Entonces yo escribía para mí. Y un día todo ardió. Seguro que fue un desastre, pero yo recuerdo aquella catástrofe como el mayor espectáculo vivido, con la misma atroz nostalgia con que la baronesa Von Blixen recordaba su vida lejos de las llanuras de Kenia: «Yo tenía una granja en África, al pie de las colinas de Ngong...» Pues yo también tenía algo que era mío: tenía mis libros y mis notas, y lo peor fueron las notas: se fundieron en cenizas al calor de aquel fuego que devoró mi casa, y con ellas yo perdí lo mejor de mi memoria. Guardaba esas notas en dos floppys de 3 y medio, de color amarillo, archivadas en Wordperfect con sus nombres de ocho dígitos, como la clave de una caja fuerte.

Entonces yo escribía para mí. Y, alguna vez, volvía a leer lo que escribía.

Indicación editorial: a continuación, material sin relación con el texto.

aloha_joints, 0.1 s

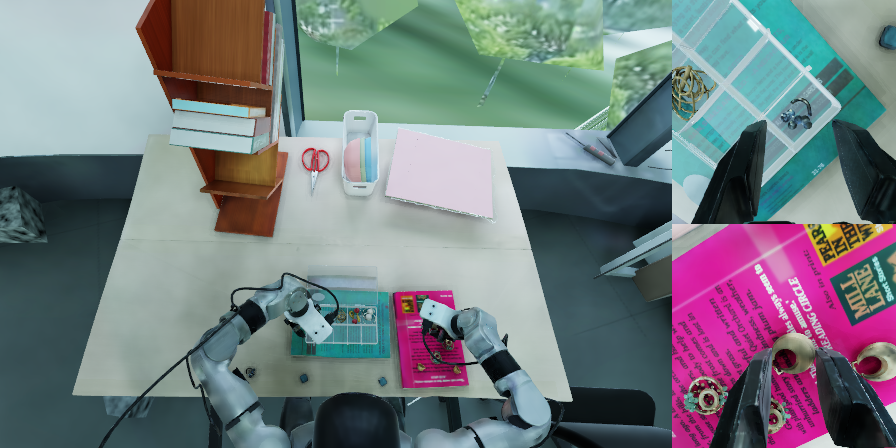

Solo se salvaron del fuego las notas que había publicado en La Gaceta. Justo el tiempo que duró el suplemento de verano de un verano cualquiera. Apenas 38 de más de cien... «Haz algo sobre viajes, algo ligero», me había pedido Jorge Bethencourt, que era entonces director de aquel periódico destinado a irse, y yo tire entonces de mis tres libretas de resorte, de tapas color marrón, llenas de papeles sueltos y amarradas con gomas. Y construí mi pequeño catálogo de historias mínimas, condensadas en la quinta parte de una página de estas, la tira de texto alargado que ha sido desde el principio el sitio donde me invento diariamente. Le cogí gusto a mis notas y a mis viajes y seguí escribiendo hasta llegar a más de un centenar, aunque el verano ya había pasado hacía semanas, y a Jorge dejó de interesarle rellenar de letras algún rincón de papel de aquel estío.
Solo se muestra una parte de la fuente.